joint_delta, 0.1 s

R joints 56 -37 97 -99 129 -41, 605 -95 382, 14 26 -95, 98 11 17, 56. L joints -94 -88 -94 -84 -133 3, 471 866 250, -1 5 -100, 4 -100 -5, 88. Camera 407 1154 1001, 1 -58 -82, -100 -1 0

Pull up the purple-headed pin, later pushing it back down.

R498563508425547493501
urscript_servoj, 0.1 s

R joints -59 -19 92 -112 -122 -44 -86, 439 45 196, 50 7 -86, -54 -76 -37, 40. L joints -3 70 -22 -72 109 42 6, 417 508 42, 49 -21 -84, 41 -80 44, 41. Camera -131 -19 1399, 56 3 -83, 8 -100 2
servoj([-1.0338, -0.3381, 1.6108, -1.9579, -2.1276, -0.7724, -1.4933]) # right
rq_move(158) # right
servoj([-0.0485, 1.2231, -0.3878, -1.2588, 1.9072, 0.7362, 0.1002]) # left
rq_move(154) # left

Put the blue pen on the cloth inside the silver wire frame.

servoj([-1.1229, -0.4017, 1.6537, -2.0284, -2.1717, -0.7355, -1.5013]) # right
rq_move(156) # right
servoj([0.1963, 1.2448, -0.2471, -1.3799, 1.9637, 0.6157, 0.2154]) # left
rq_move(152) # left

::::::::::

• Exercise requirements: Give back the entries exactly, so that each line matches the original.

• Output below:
joint_delta, 0.1 s

R joints 56 -37 97 -99 129 -41, 605 -95 382, 14 26 -95, 98 11 17, 56. L joints -94 -88 -94 -84 -133 3, 471 866 250, -1 5 -100, 4 -100 -5, 88. Camera 407 1154 1001, 1 -58 -82, -100 -1 0

Pull up the purple-headed pin, later pushing it back down.

R498563508425547493501
urscript_servoj, 0.1 s

R joints -59 -19 92 -112 -122 -44 -86, 439 45 196, 50 7 -86, -54 -76 -37, 40. L joints -3 70 -22 -72 109 42 6, 417 508 42, 49 -21 -84, 41 -80 44, 41. Camera -131 -19 1399, 56 3 -83, 8 -100 2
servoj([-1.0338, -0.3381, 1.6108, -1.9579, -2.1276, -0.7724, -1.4933]) # right
rq_move(158) # right
servoj([-0.0485, 1.2231, -0.3878, -1.2588, 1.9072, 0.7362, 0.1002]) # left
rq_move(154) # left

Put the blue pen on the cloth inside the silver wire frame.

servoj([-1.1229, -0.4017, 1.6537, -2.0284, -2.1717, -0.7355, -1.5013]) # right
rq_move(156) # right
servoj([0.1963, 1.2448, -0.2471, -1.3799, 1.9637, 0.6157, 0.2154]) # left
rq_move(152) # left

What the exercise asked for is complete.